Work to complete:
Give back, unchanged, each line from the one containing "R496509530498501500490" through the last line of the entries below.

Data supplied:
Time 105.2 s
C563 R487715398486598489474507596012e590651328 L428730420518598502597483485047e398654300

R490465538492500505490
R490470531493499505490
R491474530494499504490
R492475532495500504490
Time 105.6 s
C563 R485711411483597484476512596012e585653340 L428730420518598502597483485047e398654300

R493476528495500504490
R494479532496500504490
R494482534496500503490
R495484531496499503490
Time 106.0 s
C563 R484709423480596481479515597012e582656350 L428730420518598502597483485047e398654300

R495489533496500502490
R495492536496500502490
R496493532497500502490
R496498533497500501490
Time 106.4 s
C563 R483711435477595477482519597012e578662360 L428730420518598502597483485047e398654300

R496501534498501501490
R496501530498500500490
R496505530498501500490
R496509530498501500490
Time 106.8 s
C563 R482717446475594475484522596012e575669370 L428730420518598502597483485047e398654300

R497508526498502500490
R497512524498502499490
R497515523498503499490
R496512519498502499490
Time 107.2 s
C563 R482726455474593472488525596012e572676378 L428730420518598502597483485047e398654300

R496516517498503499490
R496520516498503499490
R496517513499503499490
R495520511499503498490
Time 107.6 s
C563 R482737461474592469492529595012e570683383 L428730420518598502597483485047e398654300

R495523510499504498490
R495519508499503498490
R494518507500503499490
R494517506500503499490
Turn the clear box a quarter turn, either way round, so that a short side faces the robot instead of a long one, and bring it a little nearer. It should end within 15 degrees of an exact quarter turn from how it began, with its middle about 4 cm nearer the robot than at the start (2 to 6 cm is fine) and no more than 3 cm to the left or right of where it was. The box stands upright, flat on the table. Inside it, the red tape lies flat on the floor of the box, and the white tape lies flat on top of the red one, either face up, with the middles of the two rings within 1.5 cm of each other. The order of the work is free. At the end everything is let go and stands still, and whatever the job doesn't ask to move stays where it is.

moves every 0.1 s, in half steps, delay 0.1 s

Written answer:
R496509530498501500490
Time 106.8 s
C563 R482717446475594475484522596012e575669370 L428730420518598502597483485047e398654300

R497508526498502500490
R497512524498502499490
R497515523498503499490
R496512519498502499490
Time 107.2 s
C563 R482726455474593472488525596012e572676378 L428730420518598502597483485047e398654300

R496516517498503499490
R496520516498503499490
R496517513499503499490
R495520511499503498490
Time 107.6 s
C563 R482737461474592469492529595012e570683383 L428730420518598502597483485047e398654300

R495523510499504498490
R495519508499503498490
R494518507500503499490
R494517506500503499490
Turn the clear box a quarter turn, either way round, so that a short side faces the robot instead of a long one, and bring it a little nearer. It should end within 15 degrees of an exact quarter turn from how it began, with its middle about 4 cm nearer the robot than at the start (2 to 6 cm is fine) and no more than 3 cm to the left or right of where it was. The box stands upright, flat on the table. Inside it, the red tape lies flat on the floor of the box, and the white tape lies flat on top of the red one, either face up, with the middles of the two rings within 1.5 cm of each other. The order of the work is free. At the end everything is let go and stands still, and whatever the job doesn't ask to move stays where it is.

moves every 0.1 s, in half steps, delay 0.1 s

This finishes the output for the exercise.